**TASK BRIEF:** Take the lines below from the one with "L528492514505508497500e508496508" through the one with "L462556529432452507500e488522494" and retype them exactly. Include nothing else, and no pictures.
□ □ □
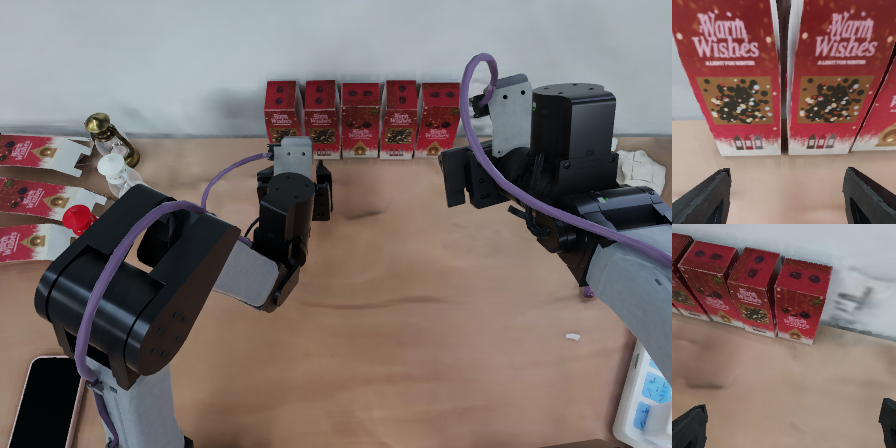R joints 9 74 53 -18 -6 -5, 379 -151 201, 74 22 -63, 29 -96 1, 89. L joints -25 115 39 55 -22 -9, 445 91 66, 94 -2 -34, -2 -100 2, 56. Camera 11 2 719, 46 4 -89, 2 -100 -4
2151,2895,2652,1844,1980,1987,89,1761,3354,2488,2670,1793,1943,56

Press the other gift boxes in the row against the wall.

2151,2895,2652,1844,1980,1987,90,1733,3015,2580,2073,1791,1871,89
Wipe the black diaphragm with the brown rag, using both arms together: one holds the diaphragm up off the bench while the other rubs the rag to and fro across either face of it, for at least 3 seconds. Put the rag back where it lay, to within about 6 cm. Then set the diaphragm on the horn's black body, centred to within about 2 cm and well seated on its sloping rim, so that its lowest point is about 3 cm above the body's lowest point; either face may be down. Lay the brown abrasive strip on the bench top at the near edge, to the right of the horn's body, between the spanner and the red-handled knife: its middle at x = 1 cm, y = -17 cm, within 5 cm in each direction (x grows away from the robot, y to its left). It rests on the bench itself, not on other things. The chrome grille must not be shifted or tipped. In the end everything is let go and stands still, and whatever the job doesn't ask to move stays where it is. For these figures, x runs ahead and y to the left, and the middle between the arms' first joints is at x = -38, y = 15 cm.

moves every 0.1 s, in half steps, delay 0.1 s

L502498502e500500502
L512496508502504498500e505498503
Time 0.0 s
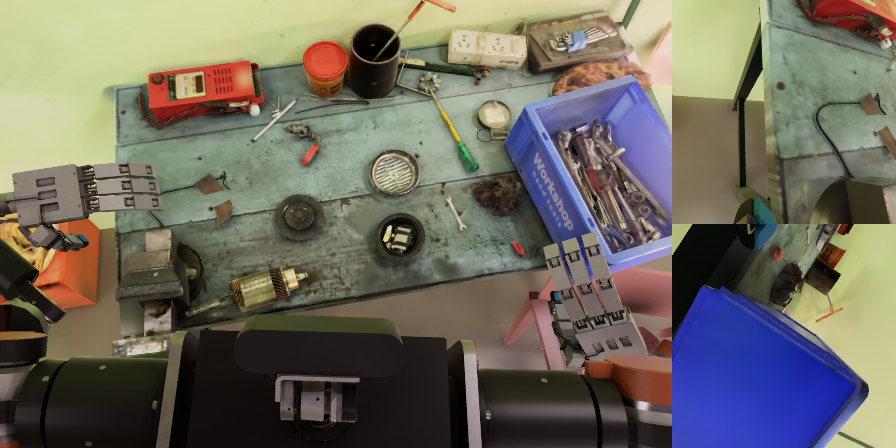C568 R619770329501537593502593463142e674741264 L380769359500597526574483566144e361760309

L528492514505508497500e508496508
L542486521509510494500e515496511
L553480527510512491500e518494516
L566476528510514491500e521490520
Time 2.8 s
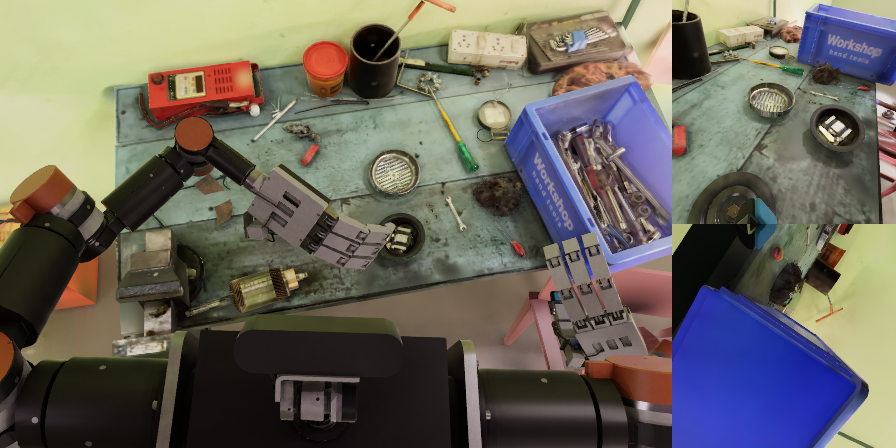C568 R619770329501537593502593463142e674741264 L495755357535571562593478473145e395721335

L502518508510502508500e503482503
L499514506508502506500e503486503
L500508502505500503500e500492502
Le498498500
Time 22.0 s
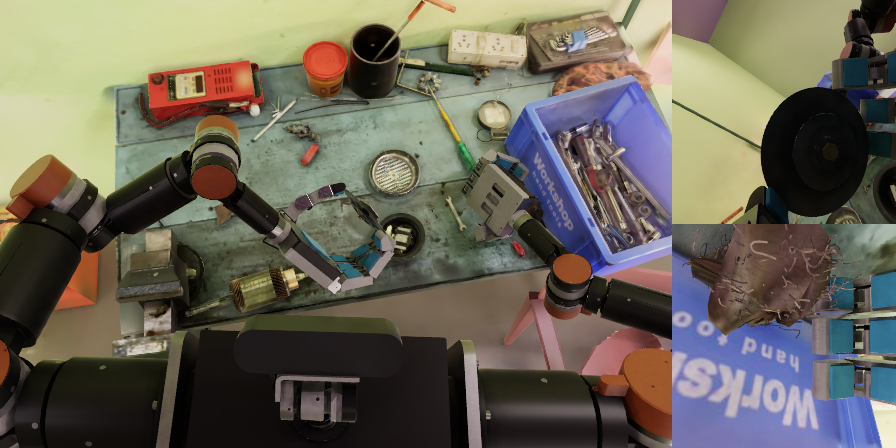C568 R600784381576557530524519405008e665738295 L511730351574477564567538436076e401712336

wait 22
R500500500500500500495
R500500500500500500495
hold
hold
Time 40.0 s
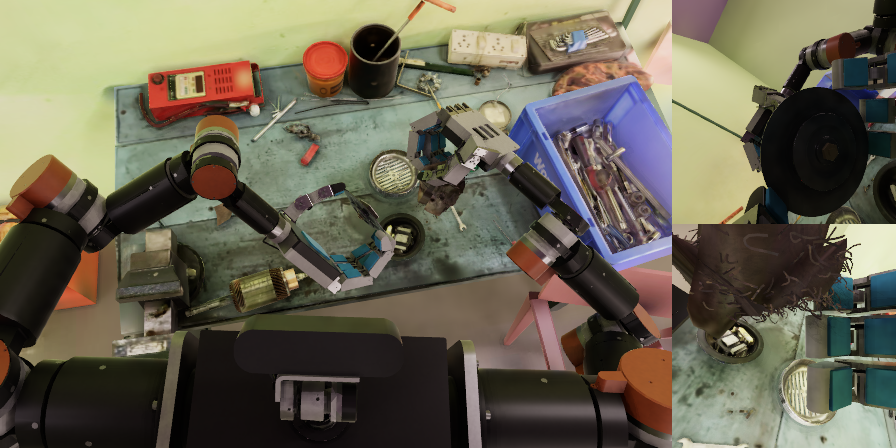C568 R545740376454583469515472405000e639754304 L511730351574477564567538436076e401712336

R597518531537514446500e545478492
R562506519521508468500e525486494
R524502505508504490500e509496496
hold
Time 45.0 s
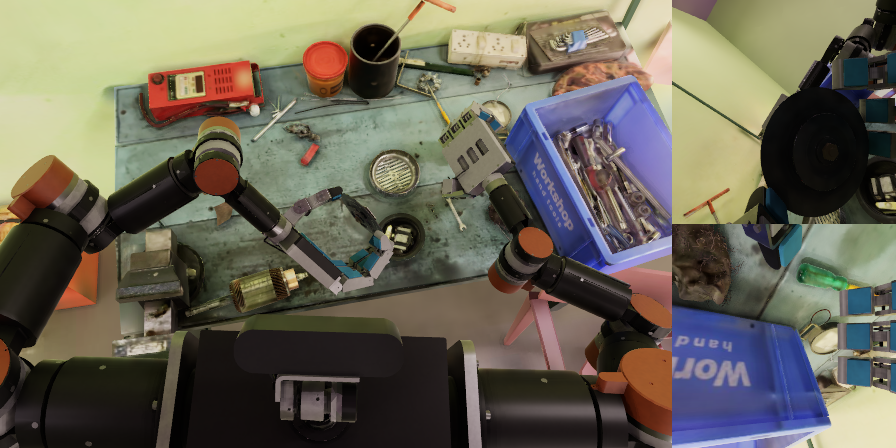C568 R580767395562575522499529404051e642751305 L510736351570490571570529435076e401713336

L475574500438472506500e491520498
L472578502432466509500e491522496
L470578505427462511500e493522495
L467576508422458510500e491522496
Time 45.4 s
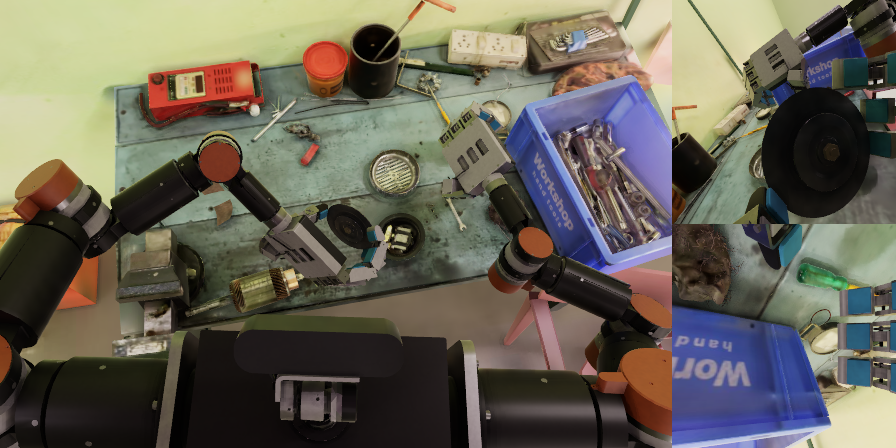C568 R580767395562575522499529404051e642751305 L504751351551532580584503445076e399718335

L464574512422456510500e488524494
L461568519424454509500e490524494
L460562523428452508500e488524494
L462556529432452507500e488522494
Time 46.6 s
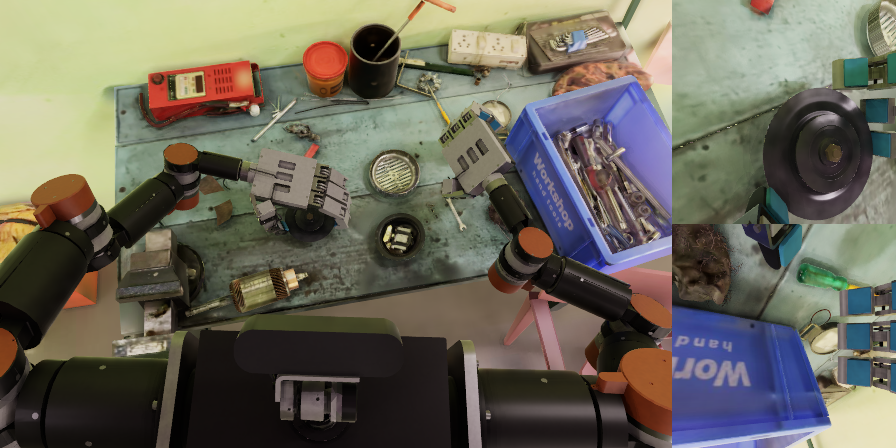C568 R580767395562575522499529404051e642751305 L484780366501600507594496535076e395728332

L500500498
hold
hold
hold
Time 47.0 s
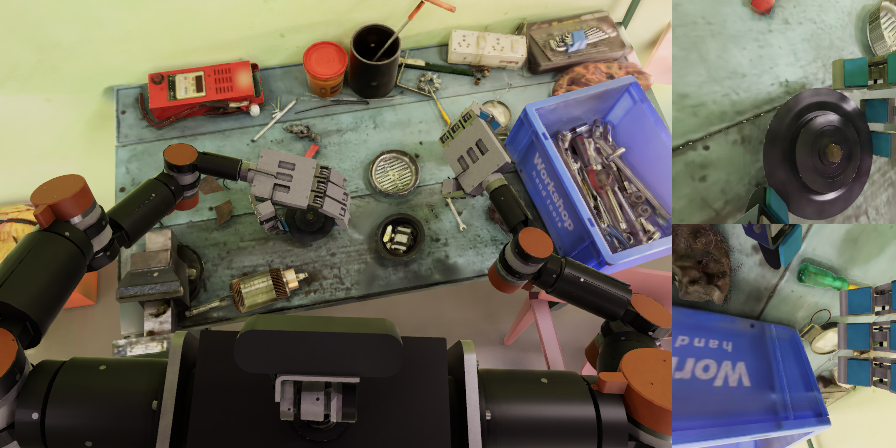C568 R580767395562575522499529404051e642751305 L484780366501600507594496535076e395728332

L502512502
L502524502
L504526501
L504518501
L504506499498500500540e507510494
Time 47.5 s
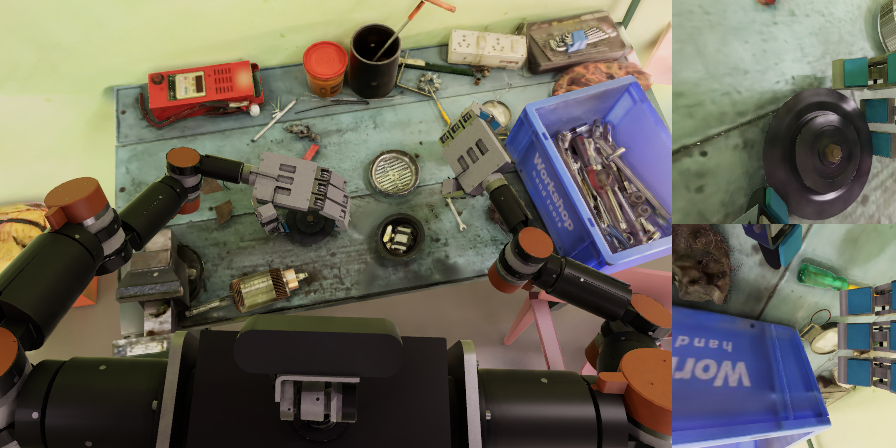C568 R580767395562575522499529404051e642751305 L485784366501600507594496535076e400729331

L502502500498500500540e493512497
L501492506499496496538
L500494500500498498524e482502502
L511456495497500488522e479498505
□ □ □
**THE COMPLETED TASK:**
L528492514505508497500e508496508
L542486521509510494500e515496511
L553480527510512491500e518494516
L566476528510514491500e521490520
Time 2.8 s
C568 R619770329501537593502593463142e674741264 L495755357535571562593478473145e395721335

L502518508510502508500e503482503
L499514506508502506500e503486503
L500508502505500503500e500492502
Le498498500
Time 22.0 s
C568 R600784381576557530524519405008e665738295 L511730351574477564567538436076e401712336

wait 22
R500500500500500500495
R500500500500500500495
hold
hold
Time 40.0 s
C568 R545740376454583469515472405000e639754304 L511730351574477564567538436076e401712336

R597518531537514446500e545478492
R562506519521508468500e525486494
R524502505508504490500e509496496
hold
Time 45.0 s
C568 R580767395562575522499529404051e642751305 L510736351570490571570529435076e401713336

L475574500438472506500e491520498
L472578502432466509500e491522496
L470578505427462511500e493522495
L467576508422458510500e491522496
Time 45.4 s
C568 R580767395562575522499529404051e642751305 L504751351551532580584503445076e399718335

L464574512422456510500e488524494
L461568519424454509500e490524494
L460562523428452508500e488524494
L462556529432452507500e488522494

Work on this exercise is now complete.